Data were drawn from the Adelphi Real World Depression Disease Specific Programme XII (DSPTM), a cross-sectional retrospective survey of physicians and their patients in the United States in 2022. Physicians reported details for patients with MDD receiving esketamine regarding their prescribed medication (including access), daily functioning and disease improvement whilst receiving esketamine (reported by Clinical Global Impression Improvement Scale (CGI-I)),)) change in depression severity (reported by Clinical Global Impression Severity Scale (CGI-S)) and physician satisfaction. CGI-I responses measured level of disease improvement since the initiation of current depression treatment regimen (‘Very much worse=1’ to ‘Very much improved=7’). CGI-S response options were converted to numerics to measure level of severity change (‘Normal, not at all ill=0’ to ‘Among the most extremely ill patients=6’) and compared at time of esketamine initiation and currently. Physician satisfaction with medication’s ability to achieve patient treatment goals was derived from a numeric scale (where ’Not at all satisfied=1’ to ’Very satisfied=5’).
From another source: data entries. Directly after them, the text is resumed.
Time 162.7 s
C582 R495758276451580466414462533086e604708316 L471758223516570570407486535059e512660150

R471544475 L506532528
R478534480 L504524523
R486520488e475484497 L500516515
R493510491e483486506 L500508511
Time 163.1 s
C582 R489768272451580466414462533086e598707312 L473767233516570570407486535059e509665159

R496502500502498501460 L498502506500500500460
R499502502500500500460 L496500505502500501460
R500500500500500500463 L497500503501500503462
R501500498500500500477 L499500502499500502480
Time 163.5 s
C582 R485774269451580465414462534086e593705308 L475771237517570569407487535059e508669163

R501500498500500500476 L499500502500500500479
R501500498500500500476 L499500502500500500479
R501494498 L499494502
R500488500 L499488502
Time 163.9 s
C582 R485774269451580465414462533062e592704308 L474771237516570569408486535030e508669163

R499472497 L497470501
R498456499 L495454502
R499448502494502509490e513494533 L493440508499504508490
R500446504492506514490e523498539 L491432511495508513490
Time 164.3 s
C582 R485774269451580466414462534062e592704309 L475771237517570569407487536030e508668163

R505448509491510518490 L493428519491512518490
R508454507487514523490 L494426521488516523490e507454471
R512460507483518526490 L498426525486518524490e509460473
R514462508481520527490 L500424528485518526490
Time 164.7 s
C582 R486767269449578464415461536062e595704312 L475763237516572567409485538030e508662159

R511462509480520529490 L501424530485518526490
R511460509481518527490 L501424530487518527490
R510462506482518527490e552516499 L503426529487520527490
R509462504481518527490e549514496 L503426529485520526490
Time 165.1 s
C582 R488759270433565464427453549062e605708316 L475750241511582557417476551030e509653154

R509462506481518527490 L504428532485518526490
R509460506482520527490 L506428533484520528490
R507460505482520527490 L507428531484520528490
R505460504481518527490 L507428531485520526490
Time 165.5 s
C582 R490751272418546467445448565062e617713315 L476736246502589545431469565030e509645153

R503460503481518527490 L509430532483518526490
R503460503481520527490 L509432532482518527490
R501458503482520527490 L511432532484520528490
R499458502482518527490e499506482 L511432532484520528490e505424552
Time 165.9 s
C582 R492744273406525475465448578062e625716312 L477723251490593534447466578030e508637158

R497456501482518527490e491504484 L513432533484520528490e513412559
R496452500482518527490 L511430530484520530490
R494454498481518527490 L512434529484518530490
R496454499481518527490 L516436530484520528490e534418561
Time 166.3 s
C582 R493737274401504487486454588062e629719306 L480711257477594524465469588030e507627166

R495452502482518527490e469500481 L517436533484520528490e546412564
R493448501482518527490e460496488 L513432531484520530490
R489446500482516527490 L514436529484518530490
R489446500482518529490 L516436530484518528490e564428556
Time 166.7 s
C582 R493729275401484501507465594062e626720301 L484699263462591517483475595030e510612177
94 patients with MDD were currently receiving esketamine. Mean age was 44.3 (SD 13.26) and 47% were male. 26% of patients had been receiving esketamine for 0-3 months, 5% for 3-6 months, 15% for 6-12 months, 23% for 1-2 years and 30% for more than 2 years. CGI-I results showed physicians rated depression as improved in 98% of patients receiving esketamine >30 days. CGI-S results showed that patients receiving esketamine 1-30 days had a mean improvement of 1.2 while patients receiving esketamine for >30 days showed mean improvement of 0.9. 80% of physicians reported high satisfaction (score of 4 or 5) with esketamine’s ability to achieve patient treatment goals.
In patients receiving esketamine >30 days physicians reported that 62% could function better socially, 53% had a better quality of life, 41% had increased ability to work, 37% could better meet their own basic needs and 34% had an improvement in overall general health.
When prescribing esketamine, the treatment was only “available without restrictions” for 18% of patients, whilst 82% experienced at least some restrictions.
Physicians reported rapid and sustained clinical improvement among patients with MDD treated with esketamine in this real-world survey.
The analysis described here used data from Adelphi Real World Depression DSP. The DSP is a wholly owned Adelphi Real World product. Janssen is one of the multiple subscribers to the DSP.